If rates dip as inventory climbs, Valerino expects the Cleveland market to thaw. The resulting increase in listings and sales—combined with a cooling pace of price growth—would finally allow renters to buy and locked-in owners to trade up.
Cleveland and the other four markets on the list boast below-average payment gaps, meaning smaller moving costs for buying the typical home. As mortgage rates decrease, that gap shrinks.
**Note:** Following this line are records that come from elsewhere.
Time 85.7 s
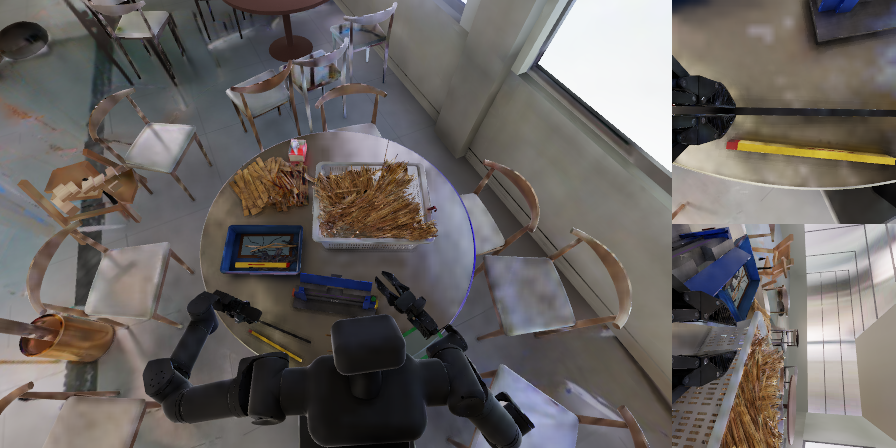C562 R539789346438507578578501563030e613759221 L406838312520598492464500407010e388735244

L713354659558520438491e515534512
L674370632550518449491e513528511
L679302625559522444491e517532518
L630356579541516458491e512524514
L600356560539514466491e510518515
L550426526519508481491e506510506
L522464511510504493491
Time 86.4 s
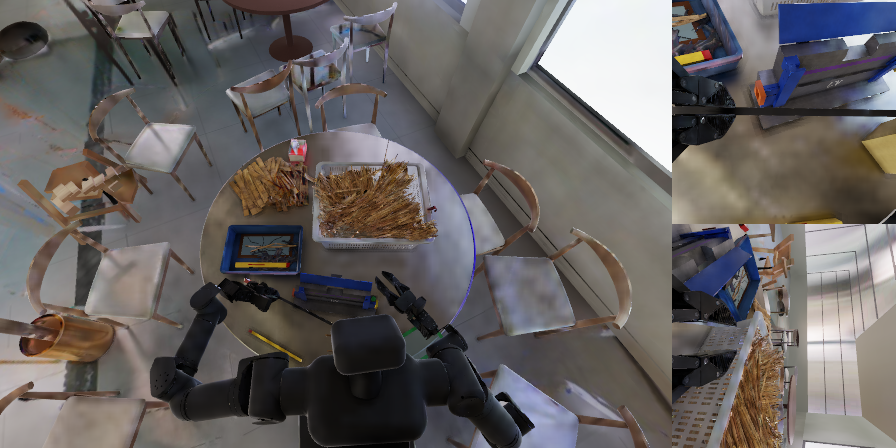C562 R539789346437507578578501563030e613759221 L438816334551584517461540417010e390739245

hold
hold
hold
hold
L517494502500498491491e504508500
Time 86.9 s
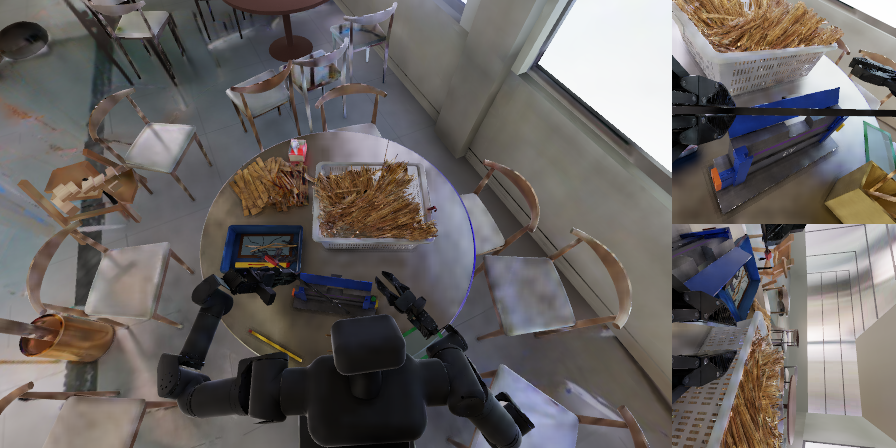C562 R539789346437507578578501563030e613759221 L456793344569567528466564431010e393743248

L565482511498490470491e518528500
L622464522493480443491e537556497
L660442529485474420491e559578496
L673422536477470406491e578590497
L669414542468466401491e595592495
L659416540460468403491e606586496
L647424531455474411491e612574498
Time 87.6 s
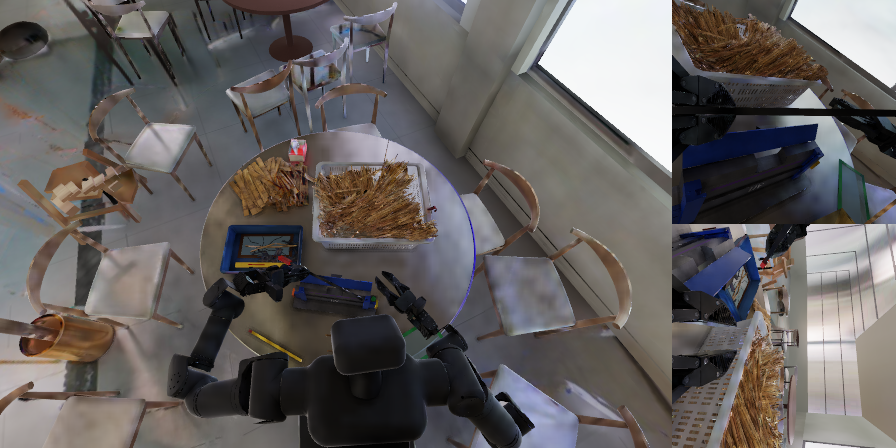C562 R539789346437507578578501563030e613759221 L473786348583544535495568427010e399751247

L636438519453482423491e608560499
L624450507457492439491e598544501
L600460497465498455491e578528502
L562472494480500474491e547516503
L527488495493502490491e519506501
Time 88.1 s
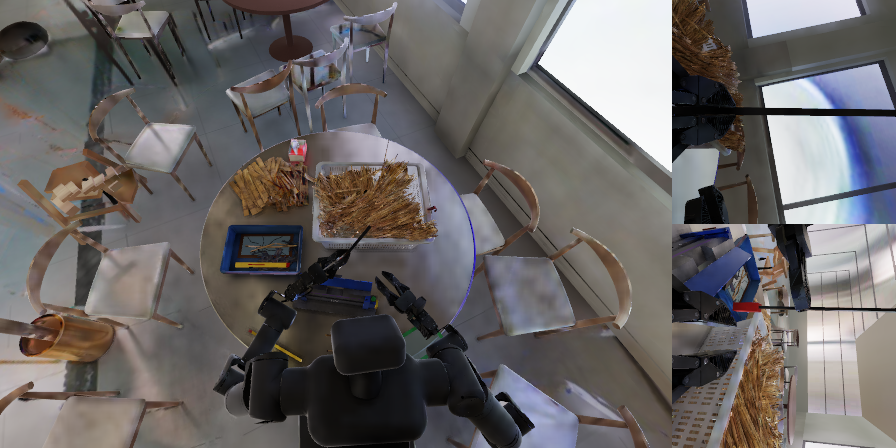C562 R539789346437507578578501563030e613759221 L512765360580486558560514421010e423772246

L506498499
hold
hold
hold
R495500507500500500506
This means moving gets less costly and raises the likelihood of higher inventory levels and sales.
Location is key in Dallas
In Dallas, Harrison Polsky, principal of development and sales at Catēna Homes, says it’s less about a specific number and more about location.
“Sellers are very aware that once they leave core neighborhoods, buying back in is difficult,” Polsky tells Realtor.com. “The move becomes worth it when the upgrade in lifestyle, location, or long-term value is clearly meaningful and not just incremental.”
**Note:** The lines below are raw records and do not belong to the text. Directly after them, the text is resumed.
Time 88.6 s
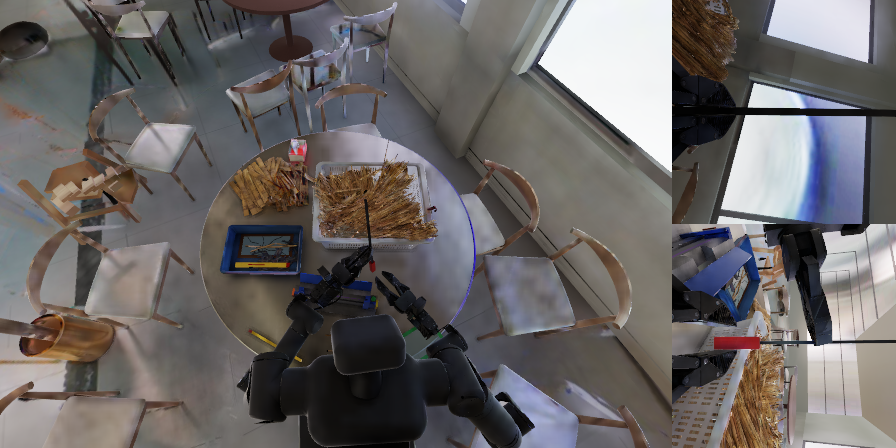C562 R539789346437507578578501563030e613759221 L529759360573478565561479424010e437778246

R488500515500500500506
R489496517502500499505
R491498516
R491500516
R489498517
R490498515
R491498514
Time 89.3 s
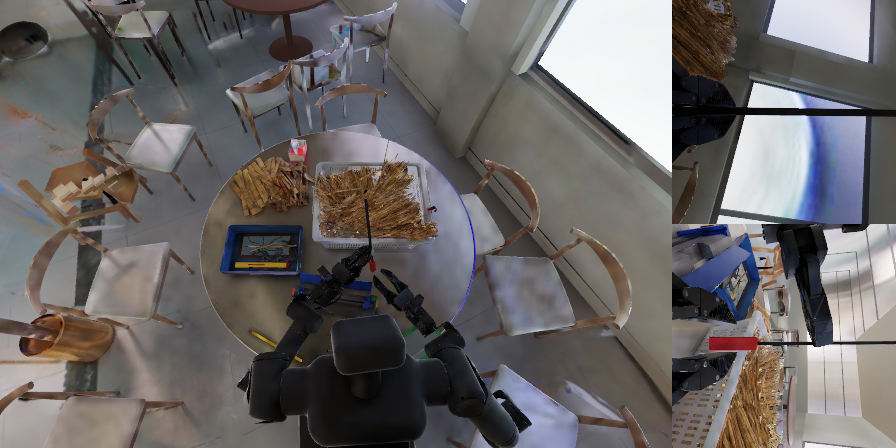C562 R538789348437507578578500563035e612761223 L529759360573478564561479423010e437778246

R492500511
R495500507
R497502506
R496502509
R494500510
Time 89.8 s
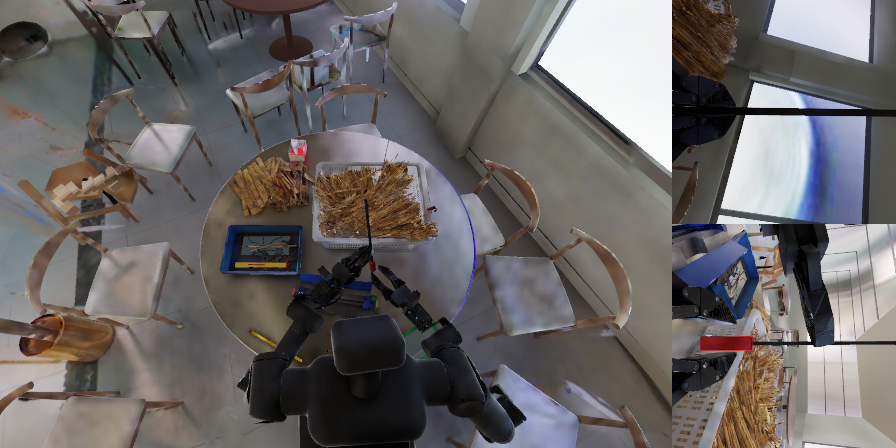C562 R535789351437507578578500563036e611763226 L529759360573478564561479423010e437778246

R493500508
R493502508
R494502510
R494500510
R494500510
And while easing mortgage rates are expected to unlock inventory, Polsky says it is far more likely to come from move-up sellers rather than the more affordable starter homes.
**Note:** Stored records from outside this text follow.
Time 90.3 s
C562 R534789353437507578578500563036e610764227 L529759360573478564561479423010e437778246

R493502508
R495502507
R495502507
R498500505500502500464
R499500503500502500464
“Entry-level housing remains structurally undersupplied,” he stresses. “What we’d expect to see is more activity in mid-to-upper price points, while highly desirable, established neighborhoods remain tight and competitive.”
What unlocking will do to prices remains an open question that will largely depend on how seller-friendly the market is, according to Krimmel. Metros with very tight inventories are expected to benefit from sellers coming off the sidelines and listing their homes, and by doing so, cooling the price pressures that accompany lower interest rates.
In metros that are more balanced, unlocking new inventory will likely have a more modest effect on prices.
“In these places, the great unlocking will definitely add volume and sales to the market. But because homeowners coming off the sidelines add both a house to the supply side and a buyer to the demand side, that will more or less lead to no real impact on house prices one way or the other,” says the economist.
That is the dynamic Polsky expects to see in Dallas, where he says most sellers are also buyers.
“Additional inventory tends to create balance rather than price declines,” he says. “Demand, especially from well-capitalized local buyers and inbound relocations, absorbs new listings quickly.”
Detroit’s hyperlocal market
Erica Collica Swink, associate broker at Detroit-Max Broock Realtors, says that for her clients in Detroit, deciding to move comes down to simple math: They will list their homes if they can net enough to pay off their consumer debt, put up to 20% down on their next property, and have enough to keep a healthy reserve.
Swink tells Realtor.com that an unlocked Detroit market will likely look segmented, with much of the inventory surge including midrange suburban move-up homes and fixer-uppers, rather than desirable turnkey houses in historic neighborhoods.
“I do not anticipate a flood of polished, move-in-ready starter homes under $300,000 in the most desirable pockets,” she notes. “Those remain scarce and competitive.”
Swink adds that in Detroit, inventory is hyperlocal and hyperneighborhood-specific.
“The Detroit buyer pool right now is educated and decisive,” points out the agent. “They’re not throwing money blindly, but they will pay for quality and location.”